Another testifier, David Antonuccio, a psychologist at the University of Nevada Medical School in Reno, was part of a team that analyzed 12 studies (published and unpublished) on antidepressants and children. "Our conclusions were that the advantages of the antidepressants in children were so small and so trivial as to be clinically insignificant," Dr. Antonuccio said by telephone after the hearing. They certainly do not "warrant any increased risk, let alone increased risk for suicidal behavior.

"We don't think the benefits warrant [even] some of the [lesser] side effects, which are quite common, including agitation, insomnia, and gastrointestinal problems."

His team's preliminary analysis of available studies shows that "placebos duplicate 90 percent of the drug response," which suggests that the drugs' benefit is primarily psychological. Less risky strategies such as "exercise, cognitive-behavior therapy, depression-management skills, sports, or just good parenting" should be considered first, he says, adding that, speaking as a father of a 5-year-old, "this is a really important issue when it comes to protecting our children."
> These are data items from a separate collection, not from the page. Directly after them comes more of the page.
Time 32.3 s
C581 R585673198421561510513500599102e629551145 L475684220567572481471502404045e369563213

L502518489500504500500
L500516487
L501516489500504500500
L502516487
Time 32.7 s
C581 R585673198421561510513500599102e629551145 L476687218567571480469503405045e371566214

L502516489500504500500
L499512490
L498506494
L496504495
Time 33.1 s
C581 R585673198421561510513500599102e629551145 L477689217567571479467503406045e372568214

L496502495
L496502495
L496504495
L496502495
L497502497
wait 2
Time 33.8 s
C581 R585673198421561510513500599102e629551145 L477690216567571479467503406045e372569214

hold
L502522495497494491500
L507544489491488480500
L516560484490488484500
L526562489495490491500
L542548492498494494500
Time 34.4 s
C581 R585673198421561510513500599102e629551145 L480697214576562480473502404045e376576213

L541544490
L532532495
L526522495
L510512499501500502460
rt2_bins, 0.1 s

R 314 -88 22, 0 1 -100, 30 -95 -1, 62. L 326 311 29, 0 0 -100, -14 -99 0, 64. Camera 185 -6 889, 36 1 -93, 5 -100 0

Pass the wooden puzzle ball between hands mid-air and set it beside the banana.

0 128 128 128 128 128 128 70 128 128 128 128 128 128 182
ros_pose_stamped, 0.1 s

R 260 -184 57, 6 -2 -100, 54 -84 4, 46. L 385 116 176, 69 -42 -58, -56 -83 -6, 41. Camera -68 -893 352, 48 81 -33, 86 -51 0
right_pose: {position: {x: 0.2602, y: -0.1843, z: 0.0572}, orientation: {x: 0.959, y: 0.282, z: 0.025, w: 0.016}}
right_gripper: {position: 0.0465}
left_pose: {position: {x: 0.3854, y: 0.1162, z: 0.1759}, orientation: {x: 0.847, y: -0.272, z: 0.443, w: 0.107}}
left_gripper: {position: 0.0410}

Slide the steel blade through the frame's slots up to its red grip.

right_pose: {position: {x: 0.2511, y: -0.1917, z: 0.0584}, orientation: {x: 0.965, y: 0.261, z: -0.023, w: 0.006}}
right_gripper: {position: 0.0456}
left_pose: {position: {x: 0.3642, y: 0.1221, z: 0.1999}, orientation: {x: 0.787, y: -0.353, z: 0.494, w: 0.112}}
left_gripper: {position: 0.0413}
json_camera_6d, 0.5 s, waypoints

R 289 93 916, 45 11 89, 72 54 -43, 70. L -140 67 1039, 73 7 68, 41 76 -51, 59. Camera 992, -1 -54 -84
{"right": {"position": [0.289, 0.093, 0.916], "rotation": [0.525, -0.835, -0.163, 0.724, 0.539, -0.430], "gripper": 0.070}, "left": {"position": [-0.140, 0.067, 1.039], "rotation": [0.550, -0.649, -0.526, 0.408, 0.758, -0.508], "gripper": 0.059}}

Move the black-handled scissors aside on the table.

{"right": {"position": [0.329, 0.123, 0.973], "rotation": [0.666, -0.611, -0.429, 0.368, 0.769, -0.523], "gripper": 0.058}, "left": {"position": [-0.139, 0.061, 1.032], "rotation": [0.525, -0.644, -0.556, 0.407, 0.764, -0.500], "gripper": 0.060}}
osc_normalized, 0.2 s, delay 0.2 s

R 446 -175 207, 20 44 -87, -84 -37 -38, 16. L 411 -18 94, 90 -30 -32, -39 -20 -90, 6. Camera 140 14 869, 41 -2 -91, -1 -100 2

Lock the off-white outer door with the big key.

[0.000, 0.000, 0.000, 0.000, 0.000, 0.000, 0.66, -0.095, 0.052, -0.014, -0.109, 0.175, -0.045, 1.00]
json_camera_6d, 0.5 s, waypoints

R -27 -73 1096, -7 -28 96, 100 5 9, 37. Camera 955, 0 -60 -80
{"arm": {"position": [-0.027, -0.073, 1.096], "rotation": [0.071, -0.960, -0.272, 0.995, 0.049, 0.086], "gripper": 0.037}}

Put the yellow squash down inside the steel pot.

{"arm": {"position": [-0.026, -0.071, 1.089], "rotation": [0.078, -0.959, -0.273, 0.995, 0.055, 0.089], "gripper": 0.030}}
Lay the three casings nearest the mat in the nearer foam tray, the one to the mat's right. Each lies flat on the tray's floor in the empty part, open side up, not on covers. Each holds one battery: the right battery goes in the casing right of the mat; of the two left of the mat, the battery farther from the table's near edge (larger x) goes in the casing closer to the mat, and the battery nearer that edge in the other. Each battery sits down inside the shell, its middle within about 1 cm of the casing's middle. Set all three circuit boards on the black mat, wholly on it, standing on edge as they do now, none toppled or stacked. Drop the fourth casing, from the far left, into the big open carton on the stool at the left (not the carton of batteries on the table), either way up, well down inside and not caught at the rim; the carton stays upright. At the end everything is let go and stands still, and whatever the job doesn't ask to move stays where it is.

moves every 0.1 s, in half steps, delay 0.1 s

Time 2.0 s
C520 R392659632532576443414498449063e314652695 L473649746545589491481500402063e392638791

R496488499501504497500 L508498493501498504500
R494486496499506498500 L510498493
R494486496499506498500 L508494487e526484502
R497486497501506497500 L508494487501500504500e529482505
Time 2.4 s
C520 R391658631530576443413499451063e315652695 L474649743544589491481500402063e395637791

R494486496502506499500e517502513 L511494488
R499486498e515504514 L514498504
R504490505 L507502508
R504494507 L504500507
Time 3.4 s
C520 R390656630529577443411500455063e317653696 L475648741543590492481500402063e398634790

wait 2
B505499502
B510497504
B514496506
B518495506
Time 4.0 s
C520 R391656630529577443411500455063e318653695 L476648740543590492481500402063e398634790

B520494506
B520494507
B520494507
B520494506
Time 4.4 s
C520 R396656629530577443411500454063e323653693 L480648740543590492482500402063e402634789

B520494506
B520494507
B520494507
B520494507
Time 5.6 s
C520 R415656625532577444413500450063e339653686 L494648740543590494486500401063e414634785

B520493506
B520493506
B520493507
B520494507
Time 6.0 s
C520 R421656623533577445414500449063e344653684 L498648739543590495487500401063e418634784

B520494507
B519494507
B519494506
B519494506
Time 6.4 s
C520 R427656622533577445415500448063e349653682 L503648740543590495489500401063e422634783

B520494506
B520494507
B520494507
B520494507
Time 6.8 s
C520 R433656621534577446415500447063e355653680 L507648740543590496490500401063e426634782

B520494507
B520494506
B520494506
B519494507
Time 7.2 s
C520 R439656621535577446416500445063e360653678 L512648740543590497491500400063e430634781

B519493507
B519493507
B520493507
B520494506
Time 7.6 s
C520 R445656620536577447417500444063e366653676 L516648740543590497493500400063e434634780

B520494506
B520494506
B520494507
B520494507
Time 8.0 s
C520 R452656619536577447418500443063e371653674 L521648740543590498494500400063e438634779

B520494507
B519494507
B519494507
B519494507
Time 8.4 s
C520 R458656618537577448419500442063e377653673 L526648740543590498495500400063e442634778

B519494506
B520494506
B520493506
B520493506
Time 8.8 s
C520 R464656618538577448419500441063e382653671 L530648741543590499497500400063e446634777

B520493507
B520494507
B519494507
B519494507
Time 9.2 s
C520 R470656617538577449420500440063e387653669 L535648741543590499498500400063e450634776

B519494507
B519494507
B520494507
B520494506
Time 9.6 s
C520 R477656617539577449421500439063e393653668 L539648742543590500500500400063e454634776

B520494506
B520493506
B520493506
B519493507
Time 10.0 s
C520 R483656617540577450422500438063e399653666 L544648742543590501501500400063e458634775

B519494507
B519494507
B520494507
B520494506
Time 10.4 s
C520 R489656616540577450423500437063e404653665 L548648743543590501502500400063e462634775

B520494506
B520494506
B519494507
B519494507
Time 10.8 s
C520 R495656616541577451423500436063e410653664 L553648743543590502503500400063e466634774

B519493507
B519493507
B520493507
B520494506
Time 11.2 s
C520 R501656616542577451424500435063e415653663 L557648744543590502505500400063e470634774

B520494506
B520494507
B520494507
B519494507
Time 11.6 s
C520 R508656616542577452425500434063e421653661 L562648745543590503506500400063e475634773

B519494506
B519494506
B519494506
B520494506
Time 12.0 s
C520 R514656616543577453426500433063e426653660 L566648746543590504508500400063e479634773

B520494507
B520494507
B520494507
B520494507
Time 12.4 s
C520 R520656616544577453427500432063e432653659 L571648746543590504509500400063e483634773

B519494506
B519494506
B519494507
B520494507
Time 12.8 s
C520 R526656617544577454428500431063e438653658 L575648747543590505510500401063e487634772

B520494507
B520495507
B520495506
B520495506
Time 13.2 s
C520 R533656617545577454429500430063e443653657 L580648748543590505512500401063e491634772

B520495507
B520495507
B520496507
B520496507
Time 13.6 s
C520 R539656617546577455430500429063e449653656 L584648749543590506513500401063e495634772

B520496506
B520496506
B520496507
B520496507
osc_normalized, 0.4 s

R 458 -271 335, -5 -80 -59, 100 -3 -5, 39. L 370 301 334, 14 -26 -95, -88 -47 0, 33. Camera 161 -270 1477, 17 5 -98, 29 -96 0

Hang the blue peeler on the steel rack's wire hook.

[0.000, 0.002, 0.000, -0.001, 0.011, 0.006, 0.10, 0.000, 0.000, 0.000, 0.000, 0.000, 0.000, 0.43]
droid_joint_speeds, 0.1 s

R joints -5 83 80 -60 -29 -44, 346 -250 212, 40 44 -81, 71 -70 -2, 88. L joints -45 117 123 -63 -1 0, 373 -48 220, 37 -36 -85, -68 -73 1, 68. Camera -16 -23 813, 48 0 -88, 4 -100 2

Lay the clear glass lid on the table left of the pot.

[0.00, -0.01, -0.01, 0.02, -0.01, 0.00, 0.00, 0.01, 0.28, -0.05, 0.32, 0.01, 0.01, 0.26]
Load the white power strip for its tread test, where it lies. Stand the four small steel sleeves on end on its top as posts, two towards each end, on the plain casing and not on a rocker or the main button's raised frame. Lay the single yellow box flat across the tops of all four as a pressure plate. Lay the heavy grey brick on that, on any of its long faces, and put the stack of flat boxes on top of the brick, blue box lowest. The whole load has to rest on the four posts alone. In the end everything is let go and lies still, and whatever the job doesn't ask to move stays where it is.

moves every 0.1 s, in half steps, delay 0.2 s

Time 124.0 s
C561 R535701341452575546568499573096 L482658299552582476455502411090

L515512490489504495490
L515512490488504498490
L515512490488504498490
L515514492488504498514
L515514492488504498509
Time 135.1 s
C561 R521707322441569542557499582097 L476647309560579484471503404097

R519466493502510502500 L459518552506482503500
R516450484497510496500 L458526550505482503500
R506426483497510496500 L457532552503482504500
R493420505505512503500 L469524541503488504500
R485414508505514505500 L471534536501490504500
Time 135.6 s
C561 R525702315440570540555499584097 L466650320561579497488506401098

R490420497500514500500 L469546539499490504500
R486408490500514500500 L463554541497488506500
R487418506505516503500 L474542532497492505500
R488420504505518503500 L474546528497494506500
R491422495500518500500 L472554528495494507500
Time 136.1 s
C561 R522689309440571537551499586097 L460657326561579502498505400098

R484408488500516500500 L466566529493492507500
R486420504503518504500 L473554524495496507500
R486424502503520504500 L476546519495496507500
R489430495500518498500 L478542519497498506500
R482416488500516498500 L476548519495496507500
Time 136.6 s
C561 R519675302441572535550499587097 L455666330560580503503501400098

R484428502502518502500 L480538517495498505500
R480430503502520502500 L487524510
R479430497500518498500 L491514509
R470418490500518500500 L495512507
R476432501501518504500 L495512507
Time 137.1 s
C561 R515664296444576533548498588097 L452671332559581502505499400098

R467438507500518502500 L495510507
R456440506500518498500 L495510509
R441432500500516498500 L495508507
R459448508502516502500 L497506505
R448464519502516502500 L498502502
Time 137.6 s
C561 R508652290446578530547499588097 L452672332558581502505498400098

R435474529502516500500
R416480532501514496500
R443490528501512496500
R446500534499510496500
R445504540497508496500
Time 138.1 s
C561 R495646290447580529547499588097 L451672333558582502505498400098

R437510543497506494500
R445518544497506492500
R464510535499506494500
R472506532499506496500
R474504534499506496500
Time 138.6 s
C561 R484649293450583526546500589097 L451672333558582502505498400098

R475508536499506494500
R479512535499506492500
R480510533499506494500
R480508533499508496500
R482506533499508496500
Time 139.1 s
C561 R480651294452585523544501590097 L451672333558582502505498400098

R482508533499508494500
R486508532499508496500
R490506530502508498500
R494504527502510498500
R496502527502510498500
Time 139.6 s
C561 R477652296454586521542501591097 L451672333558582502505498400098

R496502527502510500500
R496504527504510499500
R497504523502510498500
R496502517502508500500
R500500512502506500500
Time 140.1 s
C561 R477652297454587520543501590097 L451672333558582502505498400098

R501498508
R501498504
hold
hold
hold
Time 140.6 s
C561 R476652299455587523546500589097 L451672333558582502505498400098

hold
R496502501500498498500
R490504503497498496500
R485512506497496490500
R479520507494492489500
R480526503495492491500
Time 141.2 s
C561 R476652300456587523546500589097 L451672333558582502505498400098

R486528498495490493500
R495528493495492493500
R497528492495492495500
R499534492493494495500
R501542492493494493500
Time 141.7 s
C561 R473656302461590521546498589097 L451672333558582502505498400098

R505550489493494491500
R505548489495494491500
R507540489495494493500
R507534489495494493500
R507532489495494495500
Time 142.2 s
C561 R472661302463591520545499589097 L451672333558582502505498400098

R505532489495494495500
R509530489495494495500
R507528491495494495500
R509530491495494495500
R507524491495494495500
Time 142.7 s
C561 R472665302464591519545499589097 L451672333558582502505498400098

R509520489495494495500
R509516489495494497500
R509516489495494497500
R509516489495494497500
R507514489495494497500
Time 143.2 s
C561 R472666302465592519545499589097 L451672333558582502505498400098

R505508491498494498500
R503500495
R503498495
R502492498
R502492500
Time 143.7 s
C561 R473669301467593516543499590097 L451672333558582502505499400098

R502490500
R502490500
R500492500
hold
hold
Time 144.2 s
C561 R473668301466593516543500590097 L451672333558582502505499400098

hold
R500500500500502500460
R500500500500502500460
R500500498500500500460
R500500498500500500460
Britain cited health risks when it banned six brands of antidepressants for children under 18. In the United States, only Prozac has been deemed effective by the FDA in treating children for depression, but doctors are legally free to prescribe other antidepressants and have been doing so routinely.

In October the FDA alerted doctors to reports of suicidal tendencies found among children participating in clinical tests of antidepressant drugs. Wyeth, the pharmaceutical company that makes the antidepressant Effexor, had warned doctors in August that its drug caused an increased risk of suicidal behavior in children.

Antidepressants are heavily advertised by drug companies to the general public and are used to treat depression, obsessive-compulsive disorder, social phobias, and anxiety disorders.

The drugs are classed as SSRIs or selective serotonin reuptake inhibitors. Millions of prescriptions for them are written each year. The FDA says that more than 10 million children and teens 17 and under took antidepressants in 2002. The drugs under review by the FDA are known by the brand names Remeron, Serzone, Effexor, Wellbutrin, Celexa, Luvox, Paxil, Zoloft, and Prozac.

The Pediatric Research Equity Act of 2003, signed into law last November by President Bush, provides the FDA with authority to require studies of the effects of pharmaceutical products specifically on children to ensure that they are both safe and effective.

Material from wire services was used in this report.